Over the past twenty years, members of our SA research team have judged the local reporting of alcohol use to be extremely candid and forthright among women and men in the WCP [1,2,7,8]. Furthermore, we have found that reports of alcohol use, childbearing, and other personal information across various datasets collected in these populations were reliable. Associations between self-reported alcohol use data and specific alcohol-related outcomes, specifically diagnoses within the continuum of FASD, correlated significantly with seemingly credible levels of alcohol exposure in multiple samples and studies [3–6,8,9], yet the accuracy of the basic alcohol reporting had not been tested against biomarkers of alcohol use. Therefore, we embarked on this study to assess the accuracy of alcohol-use reporting in these SA communities.
In studies of alcohol use reporting carried out in some populations, women are believed to be less than honest and accurate when providing alcohol-use information, [10–12] especially in prenatal clinic settings in Western Europe. This finding has been reported when sensitive alcohol-specific biomarkers were employed using appropriate biological specimens [13–16]. However, there is also ample evidence that many populations report quite accurately if proper interviewing techniques are used, rapport is built, and multiple measures of alcohol use over time are used [16–23].

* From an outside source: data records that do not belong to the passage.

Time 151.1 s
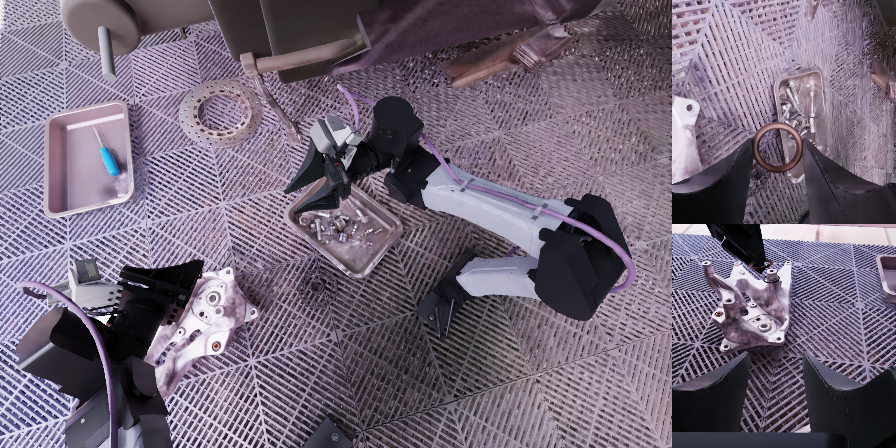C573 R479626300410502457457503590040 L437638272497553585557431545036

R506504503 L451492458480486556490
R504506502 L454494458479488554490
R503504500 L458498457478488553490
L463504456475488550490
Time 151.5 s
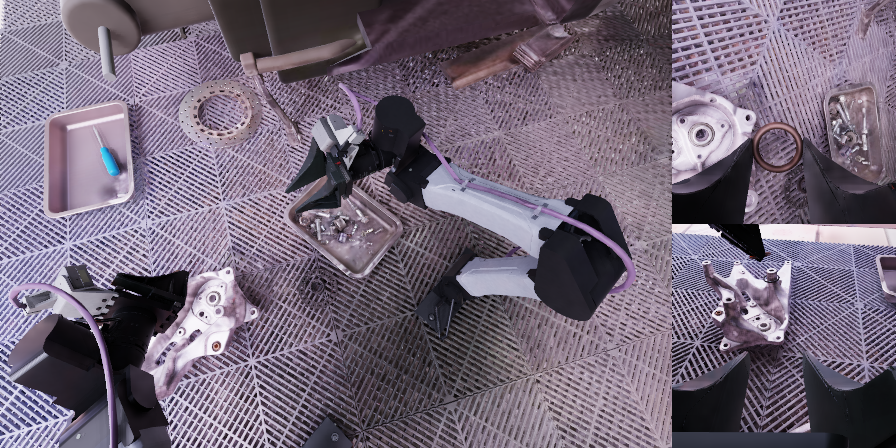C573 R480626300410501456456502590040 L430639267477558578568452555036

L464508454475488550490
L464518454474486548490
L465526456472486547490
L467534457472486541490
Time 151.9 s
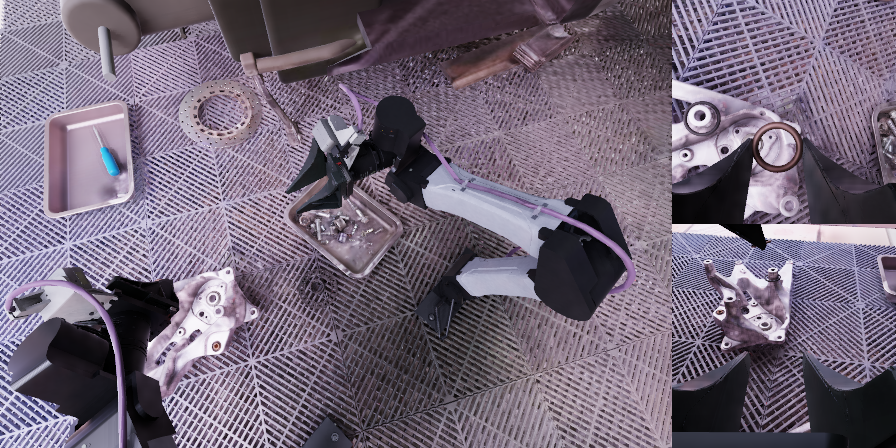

1.1 Study Objectives: Cross Validation for a Utilitarian Understanding
There were two objectives in this study. The first objective was to assess whether the maternal population of the WCP of SA is accurate in the overall reporting of alcohol use during pregnancy by utilizing objective biomarkers of drinking. Second, we sought to estimate how accurate, sensitive, and specific each of the two biomarkers was for detecting any level of alcohol use in this population through comparison of the biomarker results with self-report. It is a comparative validity study of the two methods to determine their utility for use in both antenatal clinic applications and for research purposes.

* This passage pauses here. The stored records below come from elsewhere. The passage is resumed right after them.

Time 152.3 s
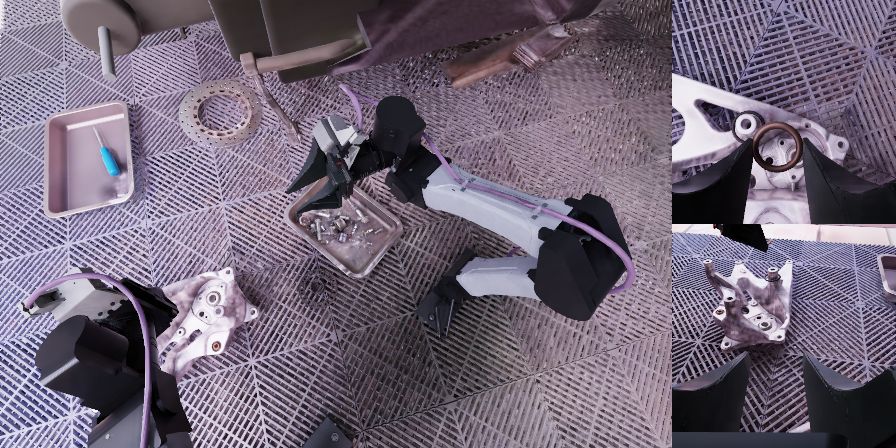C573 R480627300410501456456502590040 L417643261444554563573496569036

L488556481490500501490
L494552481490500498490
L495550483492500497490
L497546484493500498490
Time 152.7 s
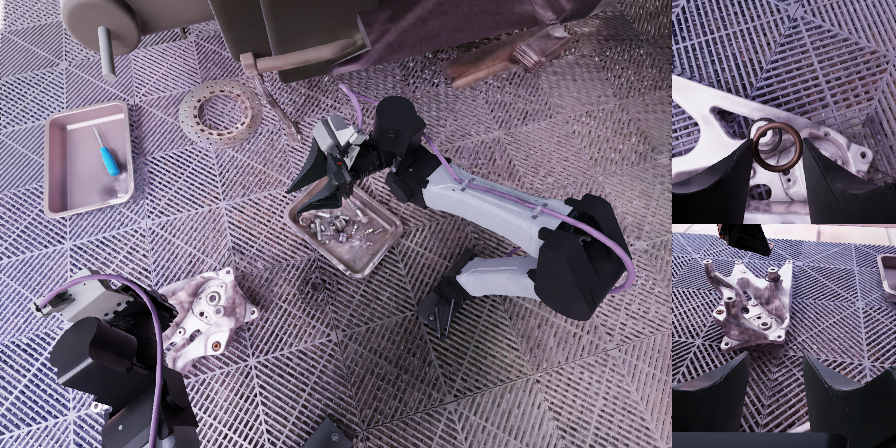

This manuscript compares positive and negative results from two self-reported alcohol-use measurements with results from two alcohol-use biomarkers. The self-report measures are the World Health Organization Alcohol Use Disorders Identity Test (AUDIT) [21], and standard measures of alcohol use by quantity and frequency (Q-F) [7]. The two biomarkers are ethyl glucuronide (EtG) and phosphatidylethanol (PEth), two metabolites of alcohol consumption that can be measured in various biological specimens (e.g. urine, blood, or cutaneous substances). They both have been found to be specific to alcohol use and are sensitive to moderate to heavy intake of alcohol over specific windows in time [25,26].
2. Methods
2.1 Measures and Sampling
The two biomarkers were measured from different biological materials. Phosphatidylethanol (PEth) was measured in bloodspots from finger pricks and ethyl glucuronide (EtG) was measured in fingernail clippings totalling 50 to 100mg or more. Both specimens were collected from 193 pregnant women attending community health care antenatal clinics that serve the vast majority of the local community population. The average gestation of the respondents at the time of bloodspot collection and simultaneous interview was 19.7 (±SD of 7.5) weeks. These participant interviews contained an array of maternal risk factors encountered during the index pregnancy, with an emphasis on dietary intake and alcohol consumption. The questionnaire contained two techniques for collecting and summarizing self-reported alcohol use. The AUDIT [21] was used with a cut off score of 4 for a high degree of sensitivity for measuring current alcohol use at the light to moderate range and above.Also well-established quantity/frequency (Q-F) questions were used that covered alcohol use at time of interview and specific time periods up to three months prior to the interview. All participants lived in one of two small towns and surrounding rural areas of the WCP.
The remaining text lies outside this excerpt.